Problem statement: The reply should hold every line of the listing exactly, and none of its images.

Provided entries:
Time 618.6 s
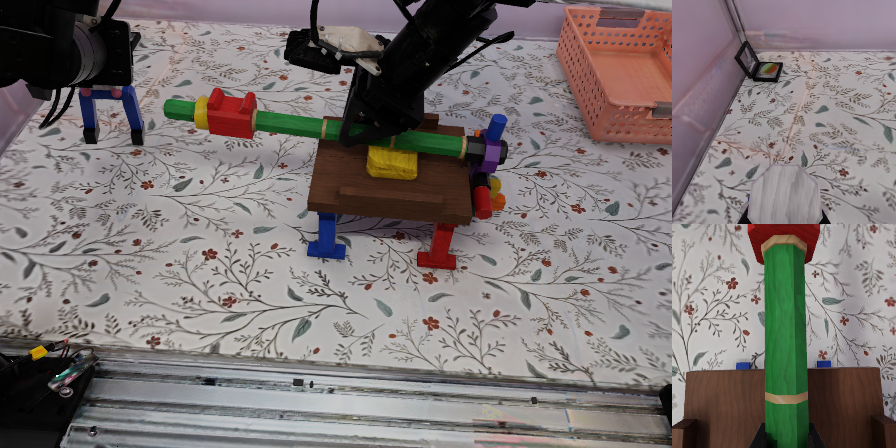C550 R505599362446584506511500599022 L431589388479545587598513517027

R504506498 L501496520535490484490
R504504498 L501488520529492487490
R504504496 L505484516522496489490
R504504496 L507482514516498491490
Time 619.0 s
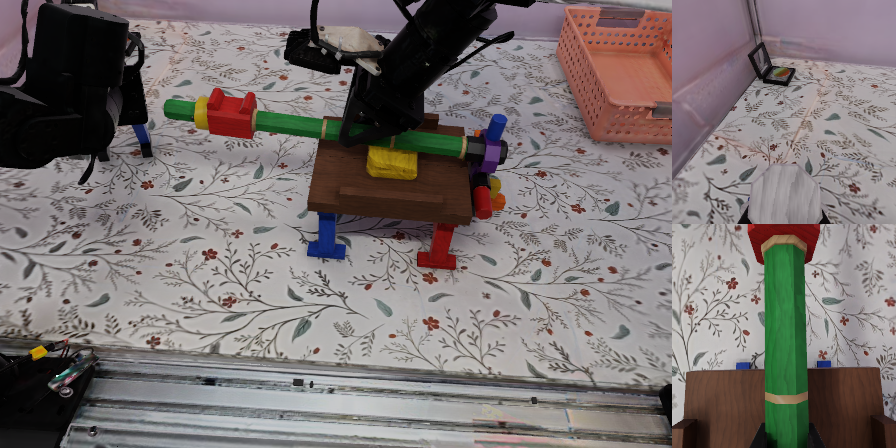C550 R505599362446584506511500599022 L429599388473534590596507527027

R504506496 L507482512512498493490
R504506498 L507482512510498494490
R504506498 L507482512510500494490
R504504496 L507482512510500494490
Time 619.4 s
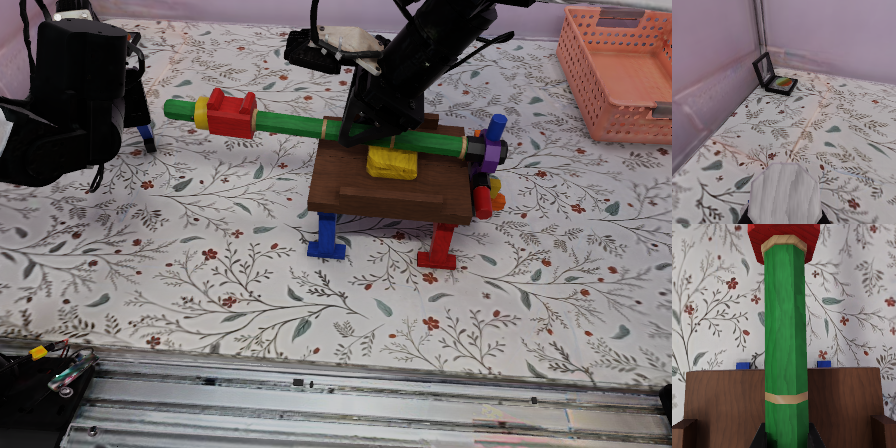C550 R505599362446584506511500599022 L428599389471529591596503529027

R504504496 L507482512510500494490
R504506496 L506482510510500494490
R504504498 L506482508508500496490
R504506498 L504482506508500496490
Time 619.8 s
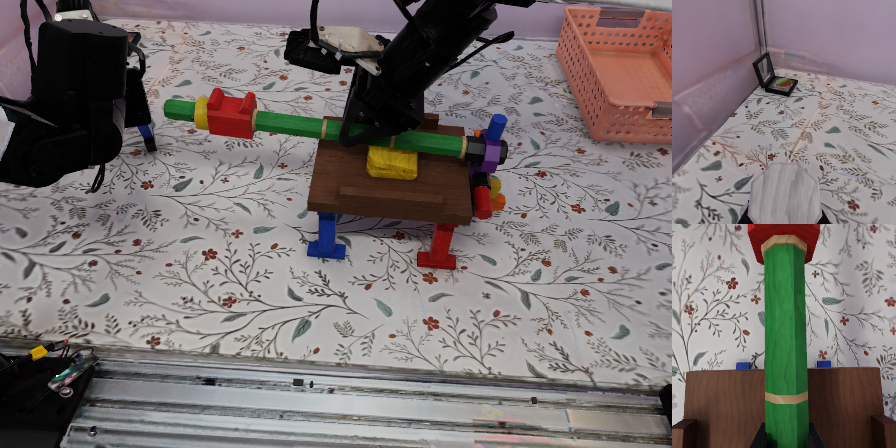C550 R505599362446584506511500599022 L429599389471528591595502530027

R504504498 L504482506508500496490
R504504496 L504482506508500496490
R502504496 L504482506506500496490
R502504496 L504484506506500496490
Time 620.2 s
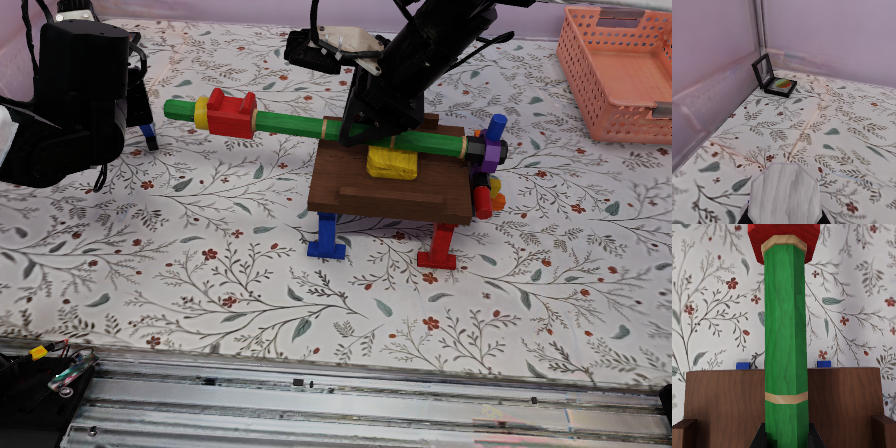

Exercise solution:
Time 618.6 s
C550 R505599362446584506511500599022 L431589388479545587598513517027

R504506498 L501496520535490484490
R504504498 L501488520529492487490
R504504496 L505484516522496489490
R504504496 L507482514516498491490
Time 619.0 s
C550 R505599362446584506511500599022 L429599388473534590596507527027

R504506496 L507482512512498493490
R504506498 L507482512510498494490
R504506498 L507482512510500494490
R504504496 L507482512510500494490
Time 619.4 s
C550 R505599362446584506511500599022 L428599389471529591596503529027

R504504496 L507482512510500494490
R504506496 L506482510510500494490
R504504498 L506482508508500496490
R504506498 L504482506508500496490
Time 619.8 s
C550 R505599362446584506511500599022 L429599389471528591595502530027

R504504498 L504482506508500496490
R504504496 L504482506508500496490
R502504496 L504482506506500496490
R502504496 L504484506506500496490
Time 620.2 s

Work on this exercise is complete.